Restoring Natural Sound from Clipped Signals
How to restore audio from clipped signals
Early in 2012, Srdjan Kitić joined NXP Software on an industrial placement for his Master’s project. He was in his second year of a two year Master’s degree. The first year was spent at KTH in Stockholm and the second year was to be based at UCL in Louvain-La-Neuve. His chosen project was on unsupervised de-clipping of voice and music signals. From the outset, Srdjan proved to be an excellent student, bright, highly motivated and full of ideas. The project also enjoyed the expert supervision from UCL under the auspices of Professors Christophe De Vleeschouwer and Laurent Jacques. Within NXP Software we had an equally enthusiastic team overseeing the project comprising myself, Nilesh Madhu and Ann Spriet. Our regular project meetings were lively and challenging, and helped steer the project to a successful conclusion.
Simply put, the problem is the following: we have a signal that has been clipped, i.e. its peak levels have been limited as shown in the diagram below. This can occur when a very loud signal is captured with a microphone, it sounds distorted and unpleasant. To restore naturalness to the recording, we have to remove such distortions. De-clipping is the general term given to the process of removing the distortions introduced by such peak limiting. Usually, all we have to work with is the clipped signal itself. We have no further information, either on the characteristics of the recording system or of the recorded signal in its unclipped state. The de-clipping is thus ‘blind’. In such a case, the best we can do is the following:
- Signal portions that we reliably know are not clipped should be preserved
- Signal portions that are peak limited along positive y-axis should be reconstructed such that the reconstruction lies above the positive clipping threshold
- Signal portions that are peak limited along the negative y-axis should be reconstructed such that the reconstruction lies below the negative clipping threshold
The key challenge is the reconstruction of the clipped regions.

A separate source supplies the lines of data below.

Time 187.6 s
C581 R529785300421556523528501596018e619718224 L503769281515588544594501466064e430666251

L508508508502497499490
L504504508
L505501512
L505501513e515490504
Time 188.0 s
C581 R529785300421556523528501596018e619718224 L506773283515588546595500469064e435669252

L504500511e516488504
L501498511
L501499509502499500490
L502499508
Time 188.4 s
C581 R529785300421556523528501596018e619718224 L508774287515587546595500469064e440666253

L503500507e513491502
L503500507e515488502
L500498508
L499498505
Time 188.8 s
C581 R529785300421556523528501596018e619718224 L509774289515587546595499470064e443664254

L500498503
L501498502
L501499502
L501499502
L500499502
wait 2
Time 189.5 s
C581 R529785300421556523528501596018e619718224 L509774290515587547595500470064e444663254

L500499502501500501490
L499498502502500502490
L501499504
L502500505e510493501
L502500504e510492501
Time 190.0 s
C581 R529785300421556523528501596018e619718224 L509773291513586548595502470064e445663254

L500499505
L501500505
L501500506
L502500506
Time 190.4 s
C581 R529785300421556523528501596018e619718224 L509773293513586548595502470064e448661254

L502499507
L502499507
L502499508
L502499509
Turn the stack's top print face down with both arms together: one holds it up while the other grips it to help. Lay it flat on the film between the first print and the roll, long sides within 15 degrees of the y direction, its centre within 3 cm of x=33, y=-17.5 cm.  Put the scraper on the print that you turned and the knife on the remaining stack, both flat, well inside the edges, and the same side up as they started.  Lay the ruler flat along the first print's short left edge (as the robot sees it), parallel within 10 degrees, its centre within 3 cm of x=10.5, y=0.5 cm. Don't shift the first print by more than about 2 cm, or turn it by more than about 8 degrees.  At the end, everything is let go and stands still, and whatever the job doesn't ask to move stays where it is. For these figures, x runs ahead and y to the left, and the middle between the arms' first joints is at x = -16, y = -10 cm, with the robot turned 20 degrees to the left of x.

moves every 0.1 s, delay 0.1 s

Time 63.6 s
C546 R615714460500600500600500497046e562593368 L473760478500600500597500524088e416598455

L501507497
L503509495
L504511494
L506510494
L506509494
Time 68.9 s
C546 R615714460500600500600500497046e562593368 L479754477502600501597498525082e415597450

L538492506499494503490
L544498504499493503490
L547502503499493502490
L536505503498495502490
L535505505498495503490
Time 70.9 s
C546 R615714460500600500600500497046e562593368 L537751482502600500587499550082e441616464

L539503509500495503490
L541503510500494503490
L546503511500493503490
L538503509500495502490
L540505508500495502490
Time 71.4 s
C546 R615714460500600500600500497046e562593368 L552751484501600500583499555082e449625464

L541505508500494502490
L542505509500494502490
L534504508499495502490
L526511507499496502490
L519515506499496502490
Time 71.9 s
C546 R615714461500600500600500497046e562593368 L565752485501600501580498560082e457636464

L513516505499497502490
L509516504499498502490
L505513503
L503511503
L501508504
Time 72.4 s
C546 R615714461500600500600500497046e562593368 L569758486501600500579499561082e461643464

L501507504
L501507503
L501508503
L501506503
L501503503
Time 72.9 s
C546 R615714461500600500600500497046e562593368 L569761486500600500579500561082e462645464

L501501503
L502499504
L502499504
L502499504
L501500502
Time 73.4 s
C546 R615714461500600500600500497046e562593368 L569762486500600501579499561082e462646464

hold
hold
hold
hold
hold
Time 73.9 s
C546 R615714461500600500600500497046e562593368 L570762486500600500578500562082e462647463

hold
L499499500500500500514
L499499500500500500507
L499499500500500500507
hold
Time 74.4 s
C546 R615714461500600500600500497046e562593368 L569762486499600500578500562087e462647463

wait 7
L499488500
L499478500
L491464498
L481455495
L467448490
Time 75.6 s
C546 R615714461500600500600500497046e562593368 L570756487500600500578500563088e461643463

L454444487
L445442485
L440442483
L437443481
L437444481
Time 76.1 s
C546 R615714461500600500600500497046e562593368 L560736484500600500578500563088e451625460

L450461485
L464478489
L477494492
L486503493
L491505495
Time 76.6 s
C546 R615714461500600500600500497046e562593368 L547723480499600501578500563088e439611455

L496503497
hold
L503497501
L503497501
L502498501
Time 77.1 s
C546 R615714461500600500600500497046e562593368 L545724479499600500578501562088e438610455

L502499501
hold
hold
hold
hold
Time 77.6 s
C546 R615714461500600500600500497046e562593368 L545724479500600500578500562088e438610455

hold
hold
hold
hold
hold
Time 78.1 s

In Srdjan’s work, we solve this problem using a novel sparsity coding approach. While the full mathematical treatment of this approach can be found in Srdjan’s paper, below you can find a layman’s explanation of the underlying method.
For many signals of interest that occur in nature (e.g. music, voice), there is a lot of structure in the signal, for example the horizontal stripes you see in the diagram below. Furthermore, such signals contain a lot of redundancy and can be efficiently coded using only a few elements from a suitable dictionary. As an example: a sinusoidal wave can be described either by specifying all its time samples for the given duration, or by simply specifying its amplitude and frequency. The latter representation encodes all the time domain information in only two elements. Thus, for the sinusoidal signal, the amplitude and frequency form a ‘sparse’ representation. We exploit this sparsity and structure of the signals to help restore the damaged portions.
The first step is to recode the signal based on the structure:
- First we create a suitable dictionary for music and voice audio signals, in a domain where these signals can be represented in a sparse manner (usually, this is the spectral representation of the signal). This audio dictionary contains simple elements that when combined together can recreate the signal.
- We then iteratively look at the input (clipped) signal to we see which part of the structure best matches one of our dictionary entries. Having decided which of the dictionary entries to use, we modify our original signal by removing this part of the structure. In selecting the dictionary entries we impose the constraint mentioned above, namely that the reconstructed signals in the clipped portions must be outside the limits of the clipped signal.
- We repeat this many times, looking for the best (constrained) matches with the signal structure and our dictionary entries, until we obtain the optimal sparse representation of our signal. A major contribution of our approach is the online determination of the optimal sparsity of the signal (i.e. the determination of the maximum number of dictionary entries used in the sparse representation). This is a non-trivial problem and has not been tackled thus far, with most state-of-the-art approaches assuming that the sparsity was known beforehand.
We compared our approach against state-of-the-art approaches (both commercial and academic) and found our algorithm to significantly outperform the competition, both on instrumental measures as well as in blind listening tests.
In the following audio files you hear the effect of the processing and the obvious improvement it brings. Three files are presented: the original signal, the clipped version (artificially created by hard limiting) and the restored version using Srdjan’s processing algorithm.
The result of this work was a paper submitted to ICASSP 2013 in Vancouver where Srdjan was invited to present his work with a poster. The paper can be downloaded via this link or: http://arxiv.org/abs/1303.1023
Srdjan is continuing his studies at Inria in Rennes where he is studying for his doctorate. We wish him all the best and look forward to following his future work.